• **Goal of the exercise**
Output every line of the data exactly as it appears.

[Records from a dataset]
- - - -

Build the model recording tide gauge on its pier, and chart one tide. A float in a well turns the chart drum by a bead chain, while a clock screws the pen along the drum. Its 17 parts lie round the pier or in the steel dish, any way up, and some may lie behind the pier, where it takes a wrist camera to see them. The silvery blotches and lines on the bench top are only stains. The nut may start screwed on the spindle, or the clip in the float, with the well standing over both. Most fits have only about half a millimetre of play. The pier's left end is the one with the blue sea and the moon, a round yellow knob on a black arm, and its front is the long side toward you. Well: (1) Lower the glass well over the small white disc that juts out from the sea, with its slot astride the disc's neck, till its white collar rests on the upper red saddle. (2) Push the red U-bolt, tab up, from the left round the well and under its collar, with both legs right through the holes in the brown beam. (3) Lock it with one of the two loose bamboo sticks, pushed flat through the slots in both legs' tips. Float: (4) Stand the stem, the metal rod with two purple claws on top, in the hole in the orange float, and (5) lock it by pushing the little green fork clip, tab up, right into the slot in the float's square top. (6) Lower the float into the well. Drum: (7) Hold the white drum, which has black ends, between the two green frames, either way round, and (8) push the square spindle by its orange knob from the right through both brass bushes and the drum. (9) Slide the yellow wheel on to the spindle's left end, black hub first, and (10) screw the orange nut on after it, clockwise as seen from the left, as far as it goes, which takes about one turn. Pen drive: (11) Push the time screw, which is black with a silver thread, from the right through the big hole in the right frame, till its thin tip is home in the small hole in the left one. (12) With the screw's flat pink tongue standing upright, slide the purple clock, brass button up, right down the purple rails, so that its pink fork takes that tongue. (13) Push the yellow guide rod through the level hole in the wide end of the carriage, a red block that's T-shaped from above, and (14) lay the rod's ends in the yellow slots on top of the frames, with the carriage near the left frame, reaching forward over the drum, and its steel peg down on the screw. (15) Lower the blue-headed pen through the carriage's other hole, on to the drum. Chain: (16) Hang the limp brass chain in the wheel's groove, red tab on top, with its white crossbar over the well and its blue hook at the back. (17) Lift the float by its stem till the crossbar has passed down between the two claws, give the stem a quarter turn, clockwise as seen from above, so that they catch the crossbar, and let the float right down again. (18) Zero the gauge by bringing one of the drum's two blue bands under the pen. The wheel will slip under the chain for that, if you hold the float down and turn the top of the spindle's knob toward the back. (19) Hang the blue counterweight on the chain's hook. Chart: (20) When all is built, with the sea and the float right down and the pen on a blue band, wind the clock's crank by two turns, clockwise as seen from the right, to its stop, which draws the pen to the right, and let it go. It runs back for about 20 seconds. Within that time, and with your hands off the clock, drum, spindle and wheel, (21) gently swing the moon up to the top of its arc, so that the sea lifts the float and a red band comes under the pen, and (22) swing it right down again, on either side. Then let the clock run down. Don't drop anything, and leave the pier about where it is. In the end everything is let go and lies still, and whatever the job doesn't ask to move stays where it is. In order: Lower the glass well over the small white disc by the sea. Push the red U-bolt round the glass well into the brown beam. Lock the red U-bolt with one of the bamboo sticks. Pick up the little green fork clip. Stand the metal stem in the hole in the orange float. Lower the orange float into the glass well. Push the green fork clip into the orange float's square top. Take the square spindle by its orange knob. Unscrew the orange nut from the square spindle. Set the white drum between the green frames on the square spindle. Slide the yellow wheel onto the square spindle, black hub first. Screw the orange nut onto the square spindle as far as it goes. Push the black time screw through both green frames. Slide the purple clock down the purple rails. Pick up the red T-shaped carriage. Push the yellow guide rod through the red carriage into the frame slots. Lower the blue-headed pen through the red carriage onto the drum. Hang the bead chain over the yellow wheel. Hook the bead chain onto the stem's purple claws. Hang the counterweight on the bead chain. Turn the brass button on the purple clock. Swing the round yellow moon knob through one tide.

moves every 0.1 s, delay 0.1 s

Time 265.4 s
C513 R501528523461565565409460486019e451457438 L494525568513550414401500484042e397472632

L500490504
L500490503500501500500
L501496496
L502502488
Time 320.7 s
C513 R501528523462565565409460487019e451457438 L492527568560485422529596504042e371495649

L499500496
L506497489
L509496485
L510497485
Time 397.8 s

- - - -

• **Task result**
Build the model recording tide gauge on its pier, and chart one tide. A float in a well turns the chart drum by a bead chain, while a clock screws the pen along the drum. Its 17 parts lie round the pier or in the steel dish, any way up, and some may lie behind the pier, where it takes a wrist camera to see them. The silvery blotches and lines on the bench top are only stains. The nut may start screwed on the spindle, or the clip in the float, with the well standing over both. Most fits have only about half a millimetre of play. The pier's left end is the one with the blue sea and the moon, a round yellow knob on a black arm, and its front is the long side toward you. Well: (1) Lower the glass well over the small white disc that juts out from the sea, with its slot astride the disc's neck, till its white collar rests on the upper red saddle. (2) Push the red U-bolt, tab up, from the left round the well and under its collar, with both legs right through the holes in the brown beam. (3) Lock it with one of the two loose bamboo sticks, pushed flat through the slots in both legs' tips. Float: (4) Stand the stem, the metal rod with two purple claws on top, in the hole in the orange float, and (5) lock it by pushing the little green fork clip, tab up, right into the slot in the float's square top. (6) Lower the float into the well. Drum: (7) Hold the white drum, which has black ends, between the two green frames, either way round, and (8) push the square spindle by its orange knob from the right through both brass bushes and the drum. (9) Slide the yellow wheel on to the spindle's left end, black hub first, and (10) screw the orange nut on after it, clockwise as seen from the left, as far as it goes, which takes about one turn. Pen drive: (11) Push the time screw, which is black with a silver thread, from the right through the big hole in the right frame, till its thin tip is home in the small hole in the left one. (12) With the screw's flat pink tongue standing upright, slide the purple clock, brass button up, right down the purple rails, so that its pink fork takes that tongue. (13) Push the yellow guide rod through the level hole in the wide end of the carriage, a red block that's T-shaped from above, and (14) lay the rod's ends in the yellow slots on top of the frames, with the carriage near the left frame, reaching forward over the drum, and its steel peg down on the screw. (15) Lower the blue-headed pen through the carriage's other hole, on to the drum. Chain: (16) Hang the limp brass chain in the wheel's groove, red tab on top, with its white crossbar over the well and its blue hook at the back. (17) Lift the float by its stem till the crossbar has passed down between the two claws, give the stem a quarter turn, clockwise as seen from above, so that they catch the crossbar, and let the float right down again. (18) Zero the gauge by bringing one of the drum's two blue bands under the pen. The wheel will slip under the chain for that, if you hold the float down and turn the top of the spindle's knob toward the back. (19) Hang the blue counterweight on the chain's hook. Chart: (20) When all is built, with the sea and the float right down and the pen on a blue band, wind the clock's crank by two turns, clockwise as seen from the right, to its stop, which draws the pen to the right, and let it go. It runs back for about 20 seconds. Within that time, and with your hands off the clock, drum, spindle and wheel, (21) gently swing the moon up to the top of its arc, so that the sea lifts the float and a red band comes under the pen, and (22) swing it right down again, on either side. Then let the clock run down. Don't drop anything, and leave the pier about where it is. In the end everything is let go and lies still, and whatever the job doesn't ask to move stays where it is. In order: Lower the glass well over the small white disc by the sea. Push the red U-bolt round the glass well into the brown beam. Lock the red U-bolt with one of the bamboo sticks. Pick up the little green fork clip. Stand the metal stem in the hole in the orange float. Lower the orange float into the glass well. Push the green fork clip into the orange float's square top. Take the square spindle by its orange knob. Unscrew the orange nut from the square spindle. Set the white drum between the green frames on the square spindle. Slide the yellow wheel onto the square spindle, black hub first. Screw the orange nut onto the square spindle as far as it goes. Push the black time screw through both green frames. Slide the purple clock down the purple rails. Pick up the red T-shaped carriage. Push the yellow guide rod through the red carriage into the frame slots. Lower the blue-headed pen through the red carriage onto the drum. Hang the bead chain over the yellow wheel. Hook the bead chain onto the stem's purple claws. Hang the counterweight on the bead chain. Turn the brass button on the purple clock. Swing the round yellow moon knob through one tide.

moves every 0.1 s, delay 0.1 s

Time 265.4 s
C513 R501528523461565565409460486019e451457438 L494525568513550414401500484042e397472632

L500490504
L500490503500501500500
L501496496
L502502488
Time 320.7 s
C513 R501528523462565565409460487019e451457438 L492527568560485422529596504042e371495649

L499500496
L506497489
L509496485
L510497485
Time 397.8 s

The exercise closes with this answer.